Amanhã, é Dia da Região e das Comunidades Madeirenses. Um dia teoricamente festivo mas onde não há razões substantivas para contentamentos. Pelo contrário. Porém, a chama aos pés do símbolo da autonomia, por horas, estará flamejante, a fanfarra tocará, as forças armadas perfilarão, os aplausos vão ecoar e a “valsinha das medalhas” do Rui Veloso não tocará mas soará no ouvido de alguns: “(…) quem és tu donde vens, conta-nos lá os teus feitos, que eu nunca vi “região” assim, pequena e com tantos peitos”.
Comemora-se o nada, ou melhor, a normal anormalidade. Em tempos idos de má memória, lembram-se os menos jovens, também foi assim. Filas de gente que acreditavam no que viam e ouviam. Um dia tudo se esfumou. Estou certo, os de hoje, um dia dirão que nunca tiveram nada a ver com aquela gente! Adiante.

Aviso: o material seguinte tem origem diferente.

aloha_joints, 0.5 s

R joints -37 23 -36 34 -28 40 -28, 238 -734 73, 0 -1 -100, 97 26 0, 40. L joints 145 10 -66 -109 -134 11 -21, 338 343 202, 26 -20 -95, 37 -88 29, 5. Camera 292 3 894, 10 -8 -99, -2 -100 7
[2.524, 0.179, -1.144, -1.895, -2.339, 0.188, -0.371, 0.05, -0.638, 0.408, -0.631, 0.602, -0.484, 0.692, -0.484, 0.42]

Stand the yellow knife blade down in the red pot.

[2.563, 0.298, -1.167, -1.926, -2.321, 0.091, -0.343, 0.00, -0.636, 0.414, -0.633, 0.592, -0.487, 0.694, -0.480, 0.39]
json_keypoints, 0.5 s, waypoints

Amanhã, politicamente, deveria assemelhar-se a uma “quarta-feira de cinzas” enquanto momento de reflexão sobre o dever de mudança de vida. Mas não, será de louvor, de enaltecimento e estupidificação, de discursos laudatórios à obra edificada, majestosa mas inamovível, rica mas impenetrável, porque a outra, a grande obra de celebração do ser humano, enquanto projecto de cariz social, essa, não pode ser inaugurada e motivo de discurso, simplesmente porque não existe. A legião de pobres e de novos pobres, o dramatismo do desemprego, as dependências, a venda do corpo por necessidade, a micro-violência em aceleração, o zarpar para outros destinos porque a terra é madrasta, o estádio cultural, o fosso entre ricos e pobres, a incivilidade, enfim, essa montanha de obras prioritárias mas esquecidas por insensibilidade e razões múltiplas, não terão espaço para a respectiva contextualização no Dia da Região e das Comunidades.

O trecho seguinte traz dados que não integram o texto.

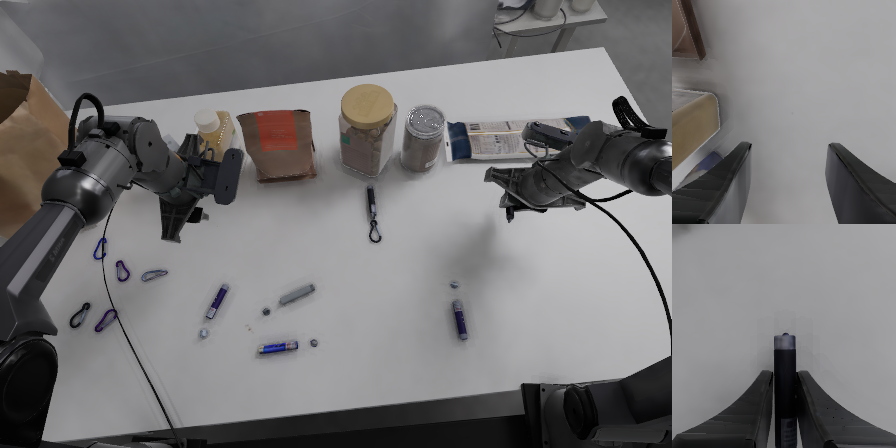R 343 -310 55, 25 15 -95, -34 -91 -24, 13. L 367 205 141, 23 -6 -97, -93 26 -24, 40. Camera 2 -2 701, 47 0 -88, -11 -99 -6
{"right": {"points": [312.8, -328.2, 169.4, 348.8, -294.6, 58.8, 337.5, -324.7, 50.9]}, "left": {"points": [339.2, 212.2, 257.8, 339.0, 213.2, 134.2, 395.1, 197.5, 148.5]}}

Um manto de silêncios cúmplices abafarão a realidade política, económica, social e cultural porque importante é discursar sobre o supérfluo, o marginal, o inimigo externo, essa Lisboa sufocadora, a revisão constitucional e a obsessiva visão federalista a caminho da independência, como se tal fosse a mezinha para as verdadeiras doenças de que padece a organização política, económica e social. Na esteira de Shakespeare: “words, words, words, nothing but words”.
É por isso que impõem o silêncio, que apenas um partido tenha direito à palavra, para anunciar o evangelho do poder cristalizado, a cartilha do pensamento único vendida de concelho em concelho, o que significa que uma parte do Povo, no seu próprio Dia, não tenha direito a ser escutado nas suas reais angústias e padecimentos. É a Democracia no seu pior, transformada numa espécie de ignorância altifalante, uma Autonomia que esconde a sociedade desequilibrada que produziu e que apenas sabe festejar o betão à custa de um Povo resignado, distante de uma correcta leitura do sentido das prioridades e de um projecto colectivo aglutinador e dinamizador do corpo social.
Essa Autonomia, libertadora e responsável, pela qual tantos ao longo da História lutaram, acabou às mãos de novos, refinados e sofisticados senhorios que usam e abusam da menoridade do Povo, hoje vítima de uma escola com trinta anos que, pacientemente, o anestesiou, tornando-o incapaz de um grito de indignação. Tolera, aplaude e engole tudo e, portanto, quer lá saber o que diz o Tribunal de Contas, quem paga o quê e porquê, quem recebe e porque recebe! Essas não são contas do seu rosário. Só que, esse mesmo Povo também sentencia que “não há bem que sempre dure nem mal que ature” e daí, não me admirar que, sentindo-se traído, volte a descer à cidade, de foice ao ombro, não pela farinha, mas para dizer, tão-somente, BASTA!
Nota:
Artigo de opinião, da minha autoria, publicado na edição de hoje do DN-M. Posted by Picasa
Recebi, de uma Amiga que muito estimo e considero, este texto, a propósito do meu arrtigo de opinião:
"A nossa liberdade parece estar reduzida à escolha entre marcas e bugigangas. O pior aconteceu: a liberdade foi instrumentalizada. Até podemos eleger livremente os senhores, mas isso não suprime nem os senhores nem os escravos. Vivemos uma liberdade planeada. Porquê? Por quem? Ainda é cedo para apontarmos possibilidades. Mas sabemos que há uma indústria cultural cujo poder manipulador soluciona o conflito entre a impulsividade e a consciência. O seu objectivo é a adesão acrítica aos valores impostos".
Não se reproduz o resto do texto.